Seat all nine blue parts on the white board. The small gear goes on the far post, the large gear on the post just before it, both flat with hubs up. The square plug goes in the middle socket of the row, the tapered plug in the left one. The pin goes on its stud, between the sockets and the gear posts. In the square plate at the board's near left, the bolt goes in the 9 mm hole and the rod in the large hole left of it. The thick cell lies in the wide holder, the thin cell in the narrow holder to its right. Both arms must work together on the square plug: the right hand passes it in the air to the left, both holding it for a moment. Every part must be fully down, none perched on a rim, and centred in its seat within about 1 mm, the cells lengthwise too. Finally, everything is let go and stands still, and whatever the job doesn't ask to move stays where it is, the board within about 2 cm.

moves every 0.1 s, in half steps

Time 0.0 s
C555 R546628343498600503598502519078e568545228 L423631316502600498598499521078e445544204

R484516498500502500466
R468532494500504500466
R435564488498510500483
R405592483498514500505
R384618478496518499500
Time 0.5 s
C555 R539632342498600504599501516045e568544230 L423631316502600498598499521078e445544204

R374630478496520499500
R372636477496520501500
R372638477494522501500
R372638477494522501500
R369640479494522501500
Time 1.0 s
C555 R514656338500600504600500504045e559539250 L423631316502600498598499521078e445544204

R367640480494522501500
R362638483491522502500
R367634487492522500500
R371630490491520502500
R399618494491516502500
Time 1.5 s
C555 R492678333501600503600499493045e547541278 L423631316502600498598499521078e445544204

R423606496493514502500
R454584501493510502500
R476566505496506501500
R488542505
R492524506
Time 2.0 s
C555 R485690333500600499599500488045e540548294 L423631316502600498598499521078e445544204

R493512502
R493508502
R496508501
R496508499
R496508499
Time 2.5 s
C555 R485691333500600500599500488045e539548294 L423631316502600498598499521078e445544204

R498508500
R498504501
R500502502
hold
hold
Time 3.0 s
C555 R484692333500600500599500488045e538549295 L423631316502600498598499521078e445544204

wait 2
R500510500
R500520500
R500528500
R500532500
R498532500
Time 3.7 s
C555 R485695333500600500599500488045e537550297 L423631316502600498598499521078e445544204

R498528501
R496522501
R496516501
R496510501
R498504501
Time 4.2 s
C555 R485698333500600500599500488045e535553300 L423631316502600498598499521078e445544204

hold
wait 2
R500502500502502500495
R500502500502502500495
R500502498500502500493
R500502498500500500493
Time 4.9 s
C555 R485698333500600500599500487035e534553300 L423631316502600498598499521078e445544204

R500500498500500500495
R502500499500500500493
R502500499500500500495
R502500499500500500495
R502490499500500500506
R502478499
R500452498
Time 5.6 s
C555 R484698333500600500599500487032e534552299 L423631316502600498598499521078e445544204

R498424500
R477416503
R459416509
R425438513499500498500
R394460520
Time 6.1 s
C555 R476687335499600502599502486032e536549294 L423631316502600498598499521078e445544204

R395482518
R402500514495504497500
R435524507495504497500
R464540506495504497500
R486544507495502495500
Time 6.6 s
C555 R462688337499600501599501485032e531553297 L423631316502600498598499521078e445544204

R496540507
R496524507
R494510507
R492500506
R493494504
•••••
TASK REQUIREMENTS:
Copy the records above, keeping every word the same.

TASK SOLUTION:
Seat all nine blue parts on the white board. The small gear goes on the far post, the large gear on the post just before it, both flat with hubs up. The square plug goes in the middle socket of the row, the tapered plug in the left one. The pin goes on its stud, between the sockets and the gear posts. In the square plate at the board's near left, the bolt goes in the 9 mm hole and the rod in the large hole left of it. The thick cell lies in the wide holder, the thin cell in the narrow holder to its right. Both arms must work together on the square plug: the right hand passes it in the air to the left, both holding it for a moment. Every part must be fully down, none perched on a rim, and centred in its seat within about 1 mm, the cells lengthwise too. Finally, everything is let go and stands still, and whatever the job doesn't ask to move stays where it is, the board within about 2 cm.

moves every 0.1 s, in half steps

Time 0.0 s
C555 R546628343498600503598502519078e568545228 L423631316502600498598499521078e445544204

R484516498500502500466
R468532494500504500466
R435564488498510500483
R405592483498514500505
R384618478496518499500
Time 0.5 s
C555 R539632342498600504599501516045e568544230 L423631316502600498598499521078e445544204

R374630478496520499500
R372636477496520501500
R372638477494522501500
R372638477494522501500
R369640479494522501500
Time 1.0 s
C555 R514656338500600504600500504045e559539250 L423631316502600498598499521078e445544204

R367640480494522501500
R362638483491522502500
R367634487492522500500
R371630490491520502500
R399618494491516502500
Time 1.5 s
C555 R492678333501600503600499493045e547541278 L423631316502600498598499521078e445544204

R423606496493514502500
R454584501493510502500
R476566505496506501500
R488542505
R492524506
Time 2.0 s
C555 R485690333500600499599500488045e540548294 L423631316502600498598499521078e445544204

R493512502
R493508502
R496508501
R496508499
R496508499
Time 2.5 s
C555 R485691333500600500599500488045e539548294 L423631316502600498598499521078e445544204

R498508500
R498504501
R500502502
hold
hold
Time 3.0 s
C555 R484692333500600500599500488045e538549295 L423631316502600498598499521078e445544204

wait 2
R500510500
R500520500
R500528500
R500532500
R498532500
Time 3.7 s
C555 R485695333500600500599500488045e537550297 L423631316502600498598499521078e445544204

R498528501
R496522501
R496516501
R496510501
R498504501
Time 4.2 s
C555 R485698333500600500599500488045e535553300 L423631316502600498598499521078e445544204

hold
wait 2
R500502500502502500495
R500502500502502500495
R500502498500502500493
R500502498500500500493
Time 4.9 s
C555 R485698333500600500599500487035e534553300 L423631316502600498598499521078e445544204

R500500498500500500495
R502500499500500500493
R502500499500500500495
R502500499500500500495
R502490499500500500506
R502478499
R500452498
Time 5.6 s
C555 R484698333500600500599500487032e534552299 L423631316502600498598499521078e445544204

R498424500
R477416503
R459416509
R425438513499500498500
R394460520
Time 6.1 s
C555 R476687335499600502599502486032e536549294 L423631316502600498598499521078e445544204

R395482518
R402500514495504497500
R435524507495504497500
R464540506495504497500
R486544507495502495500
Time 6.6 s
C555 R462688337499600501599501485032e531553297 L423631316502600498598499521078e445544204

R496540507
R496524507
R494510507
R492500506
R493494504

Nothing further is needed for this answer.